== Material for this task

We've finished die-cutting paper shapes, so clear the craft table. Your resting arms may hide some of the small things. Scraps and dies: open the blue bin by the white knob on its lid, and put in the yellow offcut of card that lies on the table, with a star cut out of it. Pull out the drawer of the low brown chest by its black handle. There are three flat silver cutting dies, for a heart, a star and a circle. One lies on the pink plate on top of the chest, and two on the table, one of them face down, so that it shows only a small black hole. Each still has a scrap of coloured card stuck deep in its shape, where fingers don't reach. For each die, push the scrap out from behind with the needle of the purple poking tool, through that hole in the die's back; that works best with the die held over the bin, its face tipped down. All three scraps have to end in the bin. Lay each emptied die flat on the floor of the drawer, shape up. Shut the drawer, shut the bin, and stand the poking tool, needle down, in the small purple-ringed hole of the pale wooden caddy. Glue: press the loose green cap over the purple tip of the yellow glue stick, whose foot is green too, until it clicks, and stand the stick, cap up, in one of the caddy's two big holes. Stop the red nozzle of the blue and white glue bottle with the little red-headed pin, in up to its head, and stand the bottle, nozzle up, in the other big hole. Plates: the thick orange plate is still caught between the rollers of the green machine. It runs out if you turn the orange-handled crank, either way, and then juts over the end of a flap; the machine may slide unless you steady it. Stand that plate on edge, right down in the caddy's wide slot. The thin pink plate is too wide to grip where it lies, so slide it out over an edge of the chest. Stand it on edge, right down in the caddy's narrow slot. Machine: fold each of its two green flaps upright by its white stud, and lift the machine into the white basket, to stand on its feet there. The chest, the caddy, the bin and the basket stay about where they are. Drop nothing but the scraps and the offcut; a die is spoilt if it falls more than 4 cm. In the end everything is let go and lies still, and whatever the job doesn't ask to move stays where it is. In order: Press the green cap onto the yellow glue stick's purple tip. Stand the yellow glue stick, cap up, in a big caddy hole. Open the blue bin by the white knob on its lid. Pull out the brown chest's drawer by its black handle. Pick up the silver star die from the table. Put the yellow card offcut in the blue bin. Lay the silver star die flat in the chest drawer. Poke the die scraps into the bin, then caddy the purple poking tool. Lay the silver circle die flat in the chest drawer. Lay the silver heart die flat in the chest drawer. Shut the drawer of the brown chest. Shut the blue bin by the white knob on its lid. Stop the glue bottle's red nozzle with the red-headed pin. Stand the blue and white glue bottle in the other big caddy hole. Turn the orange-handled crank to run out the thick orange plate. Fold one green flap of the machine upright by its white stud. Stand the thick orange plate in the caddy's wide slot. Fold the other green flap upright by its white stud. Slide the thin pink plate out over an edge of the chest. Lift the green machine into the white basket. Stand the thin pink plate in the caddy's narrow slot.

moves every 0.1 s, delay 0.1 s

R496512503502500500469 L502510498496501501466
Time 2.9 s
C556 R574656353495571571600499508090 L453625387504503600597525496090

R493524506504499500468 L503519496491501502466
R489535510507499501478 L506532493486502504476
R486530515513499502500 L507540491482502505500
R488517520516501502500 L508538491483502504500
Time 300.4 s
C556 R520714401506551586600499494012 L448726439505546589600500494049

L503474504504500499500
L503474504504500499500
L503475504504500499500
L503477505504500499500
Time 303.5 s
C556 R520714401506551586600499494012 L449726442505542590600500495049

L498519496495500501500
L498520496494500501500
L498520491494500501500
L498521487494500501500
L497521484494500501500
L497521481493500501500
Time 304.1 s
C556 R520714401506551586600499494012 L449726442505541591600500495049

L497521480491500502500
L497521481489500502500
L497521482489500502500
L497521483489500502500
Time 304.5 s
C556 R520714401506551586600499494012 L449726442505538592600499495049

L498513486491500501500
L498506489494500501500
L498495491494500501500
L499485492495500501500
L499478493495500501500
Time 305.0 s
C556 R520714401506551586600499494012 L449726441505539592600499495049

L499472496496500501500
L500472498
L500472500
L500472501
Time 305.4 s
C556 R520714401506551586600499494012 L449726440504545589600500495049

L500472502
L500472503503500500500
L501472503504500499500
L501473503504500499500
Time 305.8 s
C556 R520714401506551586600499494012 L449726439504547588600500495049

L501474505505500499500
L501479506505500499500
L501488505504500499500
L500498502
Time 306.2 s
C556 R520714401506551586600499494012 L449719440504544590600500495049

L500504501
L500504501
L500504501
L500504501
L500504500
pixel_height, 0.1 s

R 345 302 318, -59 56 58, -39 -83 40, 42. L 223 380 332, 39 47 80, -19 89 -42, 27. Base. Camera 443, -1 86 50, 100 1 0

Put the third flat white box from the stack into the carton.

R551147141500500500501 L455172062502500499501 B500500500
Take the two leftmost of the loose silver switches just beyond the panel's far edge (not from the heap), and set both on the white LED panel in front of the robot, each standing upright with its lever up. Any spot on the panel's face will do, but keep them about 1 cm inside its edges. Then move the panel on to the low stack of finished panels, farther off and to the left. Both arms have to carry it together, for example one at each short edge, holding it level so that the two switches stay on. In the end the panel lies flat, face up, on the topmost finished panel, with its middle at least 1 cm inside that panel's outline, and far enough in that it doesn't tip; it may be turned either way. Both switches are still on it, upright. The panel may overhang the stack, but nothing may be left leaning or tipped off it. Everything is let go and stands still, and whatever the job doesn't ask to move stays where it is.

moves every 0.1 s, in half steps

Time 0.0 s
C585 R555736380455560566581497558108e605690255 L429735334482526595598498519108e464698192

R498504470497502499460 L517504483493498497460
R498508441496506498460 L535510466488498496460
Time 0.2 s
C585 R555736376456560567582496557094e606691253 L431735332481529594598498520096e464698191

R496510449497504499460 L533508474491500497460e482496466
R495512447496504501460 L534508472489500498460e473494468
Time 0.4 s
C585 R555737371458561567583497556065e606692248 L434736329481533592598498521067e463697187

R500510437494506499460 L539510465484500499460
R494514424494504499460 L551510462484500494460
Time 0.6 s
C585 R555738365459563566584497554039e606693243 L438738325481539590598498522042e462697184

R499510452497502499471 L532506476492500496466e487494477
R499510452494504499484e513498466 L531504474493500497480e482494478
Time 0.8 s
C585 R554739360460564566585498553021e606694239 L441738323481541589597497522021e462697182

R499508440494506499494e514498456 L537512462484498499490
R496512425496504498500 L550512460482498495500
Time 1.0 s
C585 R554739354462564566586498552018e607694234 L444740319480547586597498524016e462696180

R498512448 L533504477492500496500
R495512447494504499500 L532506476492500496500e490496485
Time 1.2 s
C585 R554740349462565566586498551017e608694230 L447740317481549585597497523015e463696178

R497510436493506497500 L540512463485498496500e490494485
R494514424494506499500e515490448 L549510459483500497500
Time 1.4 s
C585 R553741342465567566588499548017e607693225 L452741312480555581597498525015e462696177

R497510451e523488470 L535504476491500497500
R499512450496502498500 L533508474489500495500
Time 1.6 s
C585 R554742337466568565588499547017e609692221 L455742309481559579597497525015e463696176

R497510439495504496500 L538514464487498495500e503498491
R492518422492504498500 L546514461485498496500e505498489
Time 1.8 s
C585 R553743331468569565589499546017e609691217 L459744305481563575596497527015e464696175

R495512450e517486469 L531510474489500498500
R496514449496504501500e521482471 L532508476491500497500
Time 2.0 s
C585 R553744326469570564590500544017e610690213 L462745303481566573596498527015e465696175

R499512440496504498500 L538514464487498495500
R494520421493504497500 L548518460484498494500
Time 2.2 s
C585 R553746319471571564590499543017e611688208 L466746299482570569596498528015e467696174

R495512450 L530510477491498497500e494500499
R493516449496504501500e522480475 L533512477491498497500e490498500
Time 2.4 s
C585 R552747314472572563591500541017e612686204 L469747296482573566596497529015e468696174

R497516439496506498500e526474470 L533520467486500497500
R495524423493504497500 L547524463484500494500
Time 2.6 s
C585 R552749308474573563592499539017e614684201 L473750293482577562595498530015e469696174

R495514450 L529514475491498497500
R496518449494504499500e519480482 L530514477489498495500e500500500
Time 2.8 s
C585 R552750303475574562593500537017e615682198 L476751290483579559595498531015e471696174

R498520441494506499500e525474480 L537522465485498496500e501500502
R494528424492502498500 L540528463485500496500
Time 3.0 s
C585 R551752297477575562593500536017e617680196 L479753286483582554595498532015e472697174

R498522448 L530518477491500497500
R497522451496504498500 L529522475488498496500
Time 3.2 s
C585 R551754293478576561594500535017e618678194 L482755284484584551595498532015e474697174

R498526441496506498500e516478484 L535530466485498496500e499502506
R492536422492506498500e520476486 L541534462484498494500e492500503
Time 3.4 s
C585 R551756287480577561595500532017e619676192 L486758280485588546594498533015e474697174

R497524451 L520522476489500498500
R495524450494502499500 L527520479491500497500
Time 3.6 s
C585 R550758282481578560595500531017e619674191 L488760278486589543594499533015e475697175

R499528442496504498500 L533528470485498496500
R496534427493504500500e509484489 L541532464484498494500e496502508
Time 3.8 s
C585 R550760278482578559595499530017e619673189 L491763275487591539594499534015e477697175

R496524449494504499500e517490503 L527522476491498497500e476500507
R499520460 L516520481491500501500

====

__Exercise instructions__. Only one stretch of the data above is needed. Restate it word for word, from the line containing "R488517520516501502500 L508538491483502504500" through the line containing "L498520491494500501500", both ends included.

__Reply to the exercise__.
R488517520516501502500 L508538491483502504500
Time 300.4 s
C556 R520714401506551586600499494012 L448726439505546589600500494049

L503474504504500499500
L503474504504500499500
L503475504504500499500
L503477505504500499500
Time 303.5 s
C556 R520714401506551586600499494012 L449726442505542590600500495049

L498519496495500501500
L498520496494500501500
L498520491494500501500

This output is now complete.